Add the butter, egg yolks, and lime zest.  Process until a smooth dough ball forms.

Aprium Linzertorte Crust Dough

Remove the dough from the food processor and break off approximately a quarter of it.  Form the small piece into a flattened square and the large piece into a flattish disc.  Wrap both in plastic wrap and refrigerate for at least two hours.

Crust Dough Discs

When your dough is chilled and your filling has cooled, preheat your oven to 350°F and line the bottom of a two-piece tart pan with a parchment paper disc.  Remove the dough disc from the fridge and press it onto the bottom and up the sides of the tart pan.  It’s ok to make holes in the process, but be sure to fill them in and pack the dough tight so that there are no leaks.

Crust Pressed into Tart Pan

Spread a ¼” thick layer of aprium filling evenly across the crust.  This will take about 1-1½ cups of filling depending on the size of your tart pan (I overfilled mine a bit, but I have no regrets).

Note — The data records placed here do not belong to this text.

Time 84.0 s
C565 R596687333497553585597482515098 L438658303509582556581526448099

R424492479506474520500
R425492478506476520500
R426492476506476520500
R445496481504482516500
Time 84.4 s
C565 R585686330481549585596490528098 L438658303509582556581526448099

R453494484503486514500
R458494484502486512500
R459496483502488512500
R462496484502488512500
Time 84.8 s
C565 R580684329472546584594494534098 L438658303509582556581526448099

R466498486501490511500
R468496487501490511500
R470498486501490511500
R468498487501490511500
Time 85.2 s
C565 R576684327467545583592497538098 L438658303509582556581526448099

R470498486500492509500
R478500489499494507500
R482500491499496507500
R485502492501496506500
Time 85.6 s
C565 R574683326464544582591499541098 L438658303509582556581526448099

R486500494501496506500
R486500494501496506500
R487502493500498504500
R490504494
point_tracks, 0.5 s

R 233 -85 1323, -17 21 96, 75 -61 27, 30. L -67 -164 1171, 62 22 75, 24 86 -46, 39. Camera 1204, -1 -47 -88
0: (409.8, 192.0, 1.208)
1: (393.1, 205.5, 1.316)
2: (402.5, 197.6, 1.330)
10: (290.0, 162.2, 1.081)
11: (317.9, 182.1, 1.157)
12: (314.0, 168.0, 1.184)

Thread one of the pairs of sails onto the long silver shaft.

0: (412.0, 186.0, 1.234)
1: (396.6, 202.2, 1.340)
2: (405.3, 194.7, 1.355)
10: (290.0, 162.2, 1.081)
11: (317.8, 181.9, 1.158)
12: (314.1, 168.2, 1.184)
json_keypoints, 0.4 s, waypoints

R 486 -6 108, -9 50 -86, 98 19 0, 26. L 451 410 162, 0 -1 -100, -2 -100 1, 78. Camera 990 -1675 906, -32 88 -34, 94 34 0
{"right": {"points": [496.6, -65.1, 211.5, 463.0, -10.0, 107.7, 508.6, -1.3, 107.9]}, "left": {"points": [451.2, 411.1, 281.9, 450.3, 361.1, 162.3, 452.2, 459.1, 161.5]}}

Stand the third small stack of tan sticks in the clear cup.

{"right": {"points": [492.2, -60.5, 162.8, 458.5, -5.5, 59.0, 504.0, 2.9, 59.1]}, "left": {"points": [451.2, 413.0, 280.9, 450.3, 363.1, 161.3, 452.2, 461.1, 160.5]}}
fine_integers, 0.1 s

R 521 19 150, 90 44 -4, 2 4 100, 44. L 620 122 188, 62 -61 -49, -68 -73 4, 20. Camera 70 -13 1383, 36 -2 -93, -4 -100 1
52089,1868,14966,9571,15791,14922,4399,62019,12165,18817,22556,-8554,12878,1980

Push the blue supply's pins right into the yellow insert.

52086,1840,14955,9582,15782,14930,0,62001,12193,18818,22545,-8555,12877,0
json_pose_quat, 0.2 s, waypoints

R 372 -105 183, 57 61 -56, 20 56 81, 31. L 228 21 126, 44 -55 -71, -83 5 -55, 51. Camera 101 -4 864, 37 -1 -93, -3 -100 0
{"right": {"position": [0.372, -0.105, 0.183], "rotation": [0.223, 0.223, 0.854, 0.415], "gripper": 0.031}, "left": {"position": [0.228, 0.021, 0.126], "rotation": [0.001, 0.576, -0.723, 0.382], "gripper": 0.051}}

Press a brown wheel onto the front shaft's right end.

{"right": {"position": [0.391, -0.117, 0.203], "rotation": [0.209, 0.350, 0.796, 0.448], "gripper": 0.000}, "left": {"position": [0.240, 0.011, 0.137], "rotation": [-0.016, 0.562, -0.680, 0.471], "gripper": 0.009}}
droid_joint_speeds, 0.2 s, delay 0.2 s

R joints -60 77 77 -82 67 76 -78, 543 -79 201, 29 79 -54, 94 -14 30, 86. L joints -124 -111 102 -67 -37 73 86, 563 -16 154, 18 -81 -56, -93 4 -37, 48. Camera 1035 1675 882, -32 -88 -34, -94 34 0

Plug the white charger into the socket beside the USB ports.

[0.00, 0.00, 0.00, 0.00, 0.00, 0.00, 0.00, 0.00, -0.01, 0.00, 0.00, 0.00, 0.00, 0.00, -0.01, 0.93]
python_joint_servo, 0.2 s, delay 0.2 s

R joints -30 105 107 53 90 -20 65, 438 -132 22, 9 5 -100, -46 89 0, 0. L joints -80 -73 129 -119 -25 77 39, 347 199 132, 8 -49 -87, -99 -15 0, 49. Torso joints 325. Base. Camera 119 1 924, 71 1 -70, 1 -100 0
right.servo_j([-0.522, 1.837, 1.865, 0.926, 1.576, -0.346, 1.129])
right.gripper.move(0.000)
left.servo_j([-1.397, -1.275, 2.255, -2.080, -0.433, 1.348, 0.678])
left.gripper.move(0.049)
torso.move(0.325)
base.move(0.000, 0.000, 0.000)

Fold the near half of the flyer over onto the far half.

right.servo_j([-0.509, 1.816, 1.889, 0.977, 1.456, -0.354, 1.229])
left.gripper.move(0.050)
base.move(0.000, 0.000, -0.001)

Aprium Filling Spread in Crust

Remove the dough square from the fridge and roll it out to approximately ⅛” thick.  If you just want to do a lattice crust, feel free.  If you’re making an arc reactor like I did, cut three strips approximately 1″ thick, another three strips approximately ½” thick, and a few more strips to an in-between thickness (the measurements don’t matter so much as long as there’s some size variation).

Top Crust Strips

Very carefully, use the thickest crust strips to form an equilateral triangle with its corners touching the edges of the tart.  You may need to use a thin spatula to lift them off your rolling surface because this dough is pretty brittle.  Adjust as necessary, remove the excess crust from the ends, and press the ends into the edge crust.  Now, using the thinnest dough strips, form a smaller equilateral triangle inside the large triangle, trimming the ends when you’re done.  Finally, use pieces of your remaining dough strips to connect the corners of the triangles and to make the outer accents (two on each side).  It will probably look pretty sloppy to you, but don’t worry about it too much, because the overall effect makes up for it.

Arc Reactor Top Crust

This is a shallow tart, so fold the tall crust edges over onto the filling so that they don’t stick up too far past the filling (this also conveniently disguises ugly strip connections).

Aprium Linzertorte Before Baking

Place the tart pan on top of a cookie sheet and bake for 40-45 minutes, or until the top crust is golden brown.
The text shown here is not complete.